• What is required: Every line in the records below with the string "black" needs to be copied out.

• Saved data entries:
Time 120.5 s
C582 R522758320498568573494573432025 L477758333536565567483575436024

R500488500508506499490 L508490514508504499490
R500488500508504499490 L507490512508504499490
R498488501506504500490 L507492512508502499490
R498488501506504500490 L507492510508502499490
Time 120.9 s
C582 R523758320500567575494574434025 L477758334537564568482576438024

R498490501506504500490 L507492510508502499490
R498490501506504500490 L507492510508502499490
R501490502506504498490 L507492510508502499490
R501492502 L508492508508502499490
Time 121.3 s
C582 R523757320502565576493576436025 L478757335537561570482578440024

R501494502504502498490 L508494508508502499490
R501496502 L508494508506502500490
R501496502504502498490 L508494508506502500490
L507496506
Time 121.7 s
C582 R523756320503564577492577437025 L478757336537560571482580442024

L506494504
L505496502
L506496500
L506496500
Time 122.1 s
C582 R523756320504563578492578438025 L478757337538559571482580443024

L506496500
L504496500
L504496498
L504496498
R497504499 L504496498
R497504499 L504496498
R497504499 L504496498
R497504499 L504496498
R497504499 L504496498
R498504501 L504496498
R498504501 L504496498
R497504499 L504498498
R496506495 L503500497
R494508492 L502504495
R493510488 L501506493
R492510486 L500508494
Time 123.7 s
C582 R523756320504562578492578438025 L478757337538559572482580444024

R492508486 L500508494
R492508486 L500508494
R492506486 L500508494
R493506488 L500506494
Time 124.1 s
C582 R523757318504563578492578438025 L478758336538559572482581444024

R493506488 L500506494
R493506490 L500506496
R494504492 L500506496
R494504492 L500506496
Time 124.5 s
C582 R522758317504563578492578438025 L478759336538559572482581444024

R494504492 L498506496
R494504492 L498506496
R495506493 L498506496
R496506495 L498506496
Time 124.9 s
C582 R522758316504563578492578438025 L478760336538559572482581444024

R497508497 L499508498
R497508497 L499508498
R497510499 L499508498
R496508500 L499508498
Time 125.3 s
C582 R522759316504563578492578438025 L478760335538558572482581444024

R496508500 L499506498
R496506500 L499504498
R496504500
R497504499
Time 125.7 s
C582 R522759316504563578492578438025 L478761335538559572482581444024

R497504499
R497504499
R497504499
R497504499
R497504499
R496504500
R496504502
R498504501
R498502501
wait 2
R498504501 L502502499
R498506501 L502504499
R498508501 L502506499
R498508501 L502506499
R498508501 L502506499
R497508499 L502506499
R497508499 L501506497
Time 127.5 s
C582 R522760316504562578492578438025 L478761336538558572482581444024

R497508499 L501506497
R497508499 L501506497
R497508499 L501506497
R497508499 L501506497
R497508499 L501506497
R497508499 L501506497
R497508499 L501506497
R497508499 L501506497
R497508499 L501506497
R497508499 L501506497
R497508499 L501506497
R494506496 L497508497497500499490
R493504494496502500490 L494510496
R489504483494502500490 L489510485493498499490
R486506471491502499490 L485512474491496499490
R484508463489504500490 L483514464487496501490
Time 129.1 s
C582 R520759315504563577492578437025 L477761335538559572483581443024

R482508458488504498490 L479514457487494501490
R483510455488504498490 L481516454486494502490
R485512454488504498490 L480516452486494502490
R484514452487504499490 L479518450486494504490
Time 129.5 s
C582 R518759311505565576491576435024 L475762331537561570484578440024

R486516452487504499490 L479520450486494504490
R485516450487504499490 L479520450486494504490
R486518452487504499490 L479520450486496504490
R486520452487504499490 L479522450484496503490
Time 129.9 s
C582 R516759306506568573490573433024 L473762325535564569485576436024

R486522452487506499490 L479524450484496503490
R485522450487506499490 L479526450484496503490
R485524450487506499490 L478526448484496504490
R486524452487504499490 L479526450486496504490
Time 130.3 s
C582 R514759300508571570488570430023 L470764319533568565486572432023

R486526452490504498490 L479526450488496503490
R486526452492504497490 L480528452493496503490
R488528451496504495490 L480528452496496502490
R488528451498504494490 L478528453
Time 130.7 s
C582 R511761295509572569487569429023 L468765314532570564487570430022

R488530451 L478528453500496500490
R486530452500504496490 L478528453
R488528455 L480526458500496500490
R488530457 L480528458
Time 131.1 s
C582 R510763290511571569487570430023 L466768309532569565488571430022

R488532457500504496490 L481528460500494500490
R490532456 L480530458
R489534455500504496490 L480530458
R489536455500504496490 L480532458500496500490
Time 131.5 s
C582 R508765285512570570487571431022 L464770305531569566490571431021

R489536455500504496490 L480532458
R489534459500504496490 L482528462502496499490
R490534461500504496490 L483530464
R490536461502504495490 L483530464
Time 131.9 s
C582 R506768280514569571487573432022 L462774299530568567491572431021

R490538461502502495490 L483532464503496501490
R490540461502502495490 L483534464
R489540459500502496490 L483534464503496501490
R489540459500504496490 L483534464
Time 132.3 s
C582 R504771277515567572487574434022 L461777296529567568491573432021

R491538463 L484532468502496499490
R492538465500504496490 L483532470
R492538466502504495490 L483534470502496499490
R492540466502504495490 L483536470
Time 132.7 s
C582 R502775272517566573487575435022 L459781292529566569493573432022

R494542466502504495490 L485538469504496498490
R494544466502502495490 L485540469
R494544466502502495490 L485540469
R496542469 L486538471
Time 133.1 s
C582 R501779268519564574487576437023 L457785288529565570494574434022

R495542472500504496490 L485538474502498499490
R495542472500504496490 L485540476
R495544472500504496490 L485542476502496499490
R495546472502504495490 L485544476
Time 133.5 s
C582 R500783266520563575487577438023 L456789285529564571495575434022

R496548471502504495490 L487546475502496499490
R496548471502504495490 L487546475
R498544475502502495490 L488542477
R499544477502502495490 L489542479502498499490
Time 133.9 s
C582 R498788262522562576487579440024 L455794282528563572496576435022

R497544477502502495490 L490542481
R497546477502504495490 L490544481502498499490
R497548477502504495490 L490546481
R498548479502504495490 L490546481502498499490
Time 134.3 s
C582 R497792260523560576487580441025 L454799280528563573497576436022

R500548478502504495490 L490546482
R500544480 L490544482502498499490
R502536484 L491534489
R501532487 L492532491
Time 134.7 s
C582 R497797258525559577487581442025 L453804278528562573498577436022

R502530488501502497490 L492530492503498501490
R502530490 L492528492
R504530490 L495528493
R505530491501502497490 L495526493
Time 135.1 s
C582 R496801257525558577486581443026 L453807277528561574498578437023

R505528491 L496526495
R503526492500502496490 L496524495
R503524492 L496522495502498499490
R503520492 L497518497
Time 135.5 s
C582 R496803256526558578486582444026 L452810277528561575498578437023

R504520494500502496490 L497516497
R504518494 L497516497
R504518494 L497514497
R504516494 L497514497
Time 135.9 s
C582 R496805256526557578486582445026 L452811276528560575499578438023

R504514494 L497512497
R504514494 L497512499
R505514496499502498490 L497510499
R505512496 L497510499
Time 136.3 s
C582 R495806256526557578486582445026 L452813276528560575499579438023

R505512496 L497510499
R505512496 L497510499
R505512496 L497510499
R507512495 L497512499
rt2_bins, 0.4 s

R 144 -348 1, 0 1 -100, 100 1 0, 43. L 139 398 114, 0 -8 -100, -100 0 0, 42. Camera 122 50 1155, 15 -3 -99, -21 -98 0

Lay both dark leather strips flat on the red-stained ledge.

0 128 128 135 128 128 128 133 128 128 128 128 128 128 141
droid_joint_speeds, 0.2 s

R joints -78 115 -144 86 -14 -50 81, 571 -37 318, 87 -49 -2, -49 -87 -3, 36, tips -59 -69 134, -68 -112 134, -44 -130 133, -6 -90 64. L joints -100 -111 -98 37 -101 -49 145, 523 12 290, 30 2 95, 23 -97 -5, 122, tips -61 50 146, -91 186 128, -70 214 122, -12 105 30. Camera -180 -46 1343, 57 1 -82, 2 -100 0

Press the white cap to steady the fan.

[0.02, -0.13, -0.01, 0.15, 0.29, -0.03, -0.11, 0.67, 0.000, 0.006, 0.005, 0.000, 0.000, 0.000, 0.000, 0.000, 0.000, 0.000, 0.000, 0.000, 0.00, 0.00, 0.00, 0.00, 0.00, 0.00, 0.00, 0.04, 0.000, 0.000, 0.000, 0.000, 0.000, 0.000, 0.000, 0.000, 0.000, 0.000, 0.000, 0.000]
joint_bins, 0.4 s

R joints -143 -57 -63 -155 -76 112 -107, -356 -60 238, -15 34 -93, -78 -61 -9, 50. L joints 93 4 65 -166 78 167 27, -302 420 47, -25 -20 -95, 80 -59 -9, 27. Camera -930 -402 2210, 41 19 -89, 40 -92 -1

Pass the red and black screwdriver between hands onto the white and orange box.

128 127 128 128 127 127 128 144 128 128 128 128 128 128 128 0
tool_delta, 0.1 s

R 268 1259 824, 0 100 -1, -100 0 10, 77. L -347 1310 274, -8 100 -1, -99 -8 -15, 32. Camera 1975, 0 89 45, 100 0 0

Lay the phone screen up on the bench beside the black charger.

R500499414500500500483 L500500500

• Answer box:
Pass the red and black screwdriver between hands onto the white and orange box.
Lay the phone screen up on the bench beside the black charger.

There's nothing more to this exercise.